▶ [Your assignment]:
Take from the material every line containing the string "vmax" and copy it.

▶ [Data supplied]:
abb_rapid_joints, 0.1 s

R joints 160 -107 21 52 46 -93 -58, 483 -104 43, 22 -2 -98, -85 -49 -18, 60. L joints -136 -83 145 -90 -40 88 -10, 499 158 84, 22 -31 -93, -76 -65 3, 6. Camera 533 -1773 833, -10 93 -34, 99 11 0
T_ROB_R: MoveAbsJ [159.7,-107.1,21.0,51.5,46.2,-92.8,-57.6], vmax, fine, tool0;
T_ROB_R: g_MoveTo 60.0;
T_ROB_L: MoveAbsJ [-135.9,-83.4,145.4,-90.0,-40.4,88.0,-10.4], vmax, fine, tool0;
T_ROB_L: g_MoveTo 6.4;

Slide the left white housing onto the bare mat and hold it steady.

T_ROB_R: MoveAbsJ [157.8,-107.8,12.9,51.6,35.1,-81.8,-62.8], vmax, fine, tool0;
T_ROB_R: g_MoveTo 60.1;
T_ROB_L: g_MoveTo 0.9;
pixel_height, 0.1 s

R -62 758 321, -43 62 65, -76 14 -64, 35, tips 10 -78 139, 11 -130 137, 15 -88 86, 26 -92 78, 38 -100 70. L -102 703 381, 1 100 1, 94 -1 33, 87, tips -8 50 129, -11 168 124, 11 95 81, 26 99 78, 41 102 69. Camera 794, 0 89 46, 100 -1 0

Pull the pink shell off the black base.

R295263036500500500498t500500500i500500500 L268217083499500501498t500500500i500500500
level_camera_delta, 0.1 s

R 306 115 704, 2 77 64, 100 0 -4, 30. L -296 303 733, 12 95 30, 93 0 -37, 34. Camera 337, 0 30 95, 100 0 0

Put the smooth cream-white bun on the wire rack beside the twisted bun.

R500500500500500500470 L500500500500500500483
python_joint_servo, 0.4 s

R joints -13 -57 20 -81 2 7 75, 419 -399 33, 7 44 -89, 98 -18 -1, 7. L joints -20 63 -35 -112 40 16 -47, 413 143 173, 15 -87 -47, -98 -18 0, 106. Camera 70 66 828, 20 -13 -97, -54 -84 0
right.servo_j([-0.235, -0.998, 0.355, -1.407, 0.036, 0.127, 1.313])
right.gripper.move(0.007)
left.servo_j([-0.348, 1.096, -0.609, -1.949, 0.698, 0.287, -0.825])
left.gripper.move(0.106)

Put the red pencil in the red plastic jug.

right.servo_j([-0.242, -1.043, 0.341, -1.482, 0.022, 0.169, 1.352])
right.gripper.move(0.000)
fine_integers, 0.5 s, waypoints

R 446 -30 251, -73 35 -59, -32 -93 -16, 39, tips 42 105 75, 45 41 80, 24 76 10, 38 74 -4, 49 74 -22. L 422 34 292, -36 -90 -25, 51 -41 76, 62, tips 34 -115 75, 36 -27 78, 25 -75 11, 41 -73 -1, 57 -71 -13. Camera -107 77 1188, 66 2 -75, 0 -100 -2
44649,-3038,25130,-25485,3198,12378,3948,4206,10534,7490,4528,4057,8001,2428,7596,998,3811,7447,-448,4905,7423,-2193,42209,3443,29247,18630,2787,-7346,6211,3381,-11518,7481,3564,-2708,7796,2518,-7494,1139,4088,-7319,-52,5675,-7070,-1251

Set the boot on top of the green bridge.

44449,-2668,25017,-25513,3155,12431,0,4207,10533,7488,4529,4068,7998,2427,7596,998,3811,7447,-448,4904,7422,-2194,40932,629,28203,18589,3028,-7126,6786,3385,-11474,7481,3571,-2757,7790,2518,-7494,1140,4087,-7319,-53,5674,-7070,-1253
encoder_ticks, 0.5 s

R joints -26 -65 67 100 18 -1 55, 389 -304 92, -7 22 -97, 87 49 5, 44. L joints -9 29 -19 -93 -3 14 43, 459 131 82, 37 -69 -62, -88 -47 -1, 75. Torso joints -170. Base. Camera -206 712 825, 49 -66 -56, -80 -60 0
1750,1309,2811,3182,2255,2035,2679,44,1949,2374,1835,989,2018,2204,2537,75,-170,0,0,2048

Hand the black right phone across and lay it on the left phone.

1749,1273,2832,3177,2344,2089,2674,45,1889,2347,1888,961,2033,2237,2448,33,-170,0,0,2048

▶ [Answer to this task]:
T_ROB_R: MoveAbsJ [159.7,-107.1,21.0,51.5,46.2,-92.8,-57.6], vmax, fine, tool0;
T_ROB_L: MoveAbsJ [-135.9,-83.4,145.4,-90.0,-40.4,88.0,-10.4], vmax, fine, tool0;
T_ROB_R: MoveAbsJ [157.8,-107.8,12.9,51.6,35.1,-81.8,-62.8], vmax, fine, tool0;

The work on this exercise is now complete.